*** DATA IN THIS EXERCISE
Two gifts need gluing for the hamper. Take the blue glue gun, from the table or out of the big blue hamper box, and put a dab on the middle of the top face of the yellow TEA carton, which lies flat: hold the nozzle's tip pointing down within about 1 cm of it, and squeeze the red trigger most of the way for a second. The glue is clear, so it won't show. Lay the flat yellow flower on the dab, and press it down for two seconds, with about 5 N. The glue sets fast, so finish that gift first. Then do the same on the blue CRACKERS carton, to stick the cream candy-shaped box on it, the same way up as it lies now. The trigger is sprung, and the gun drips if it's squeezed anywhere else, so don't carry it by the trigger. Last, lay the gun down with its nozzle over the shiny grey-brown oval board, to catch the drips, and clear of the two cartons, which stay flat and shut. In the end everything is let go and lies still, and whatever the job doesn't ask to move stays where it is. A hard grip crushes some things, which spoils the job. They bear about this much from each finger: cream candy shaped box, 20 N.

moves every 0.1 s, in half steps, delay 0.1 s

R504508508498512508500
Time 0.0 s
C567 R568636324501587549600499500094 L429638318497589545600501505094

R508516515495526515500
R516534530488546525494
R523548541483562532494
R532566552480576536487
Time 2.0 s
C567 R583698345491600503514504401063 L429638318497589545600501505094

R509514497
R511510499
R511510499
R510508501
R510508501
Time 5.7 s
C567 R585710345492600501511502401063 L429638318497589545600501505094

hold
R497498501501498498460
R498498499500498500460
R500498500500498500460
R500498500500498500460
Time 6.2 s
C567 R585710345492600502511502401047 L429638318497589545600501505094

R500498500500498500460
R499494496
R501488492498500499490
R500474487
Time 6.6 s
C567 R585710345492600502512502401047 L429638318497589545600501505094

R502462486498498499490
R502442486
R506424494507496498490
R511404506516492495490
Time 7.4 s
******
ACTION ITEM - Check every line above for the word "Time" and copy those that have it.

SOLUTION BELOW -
Time 0.0 s
Time 2.0 s
Time 5.7 s
Time 6.2 s
Time 6.6 s
Time 7.4 s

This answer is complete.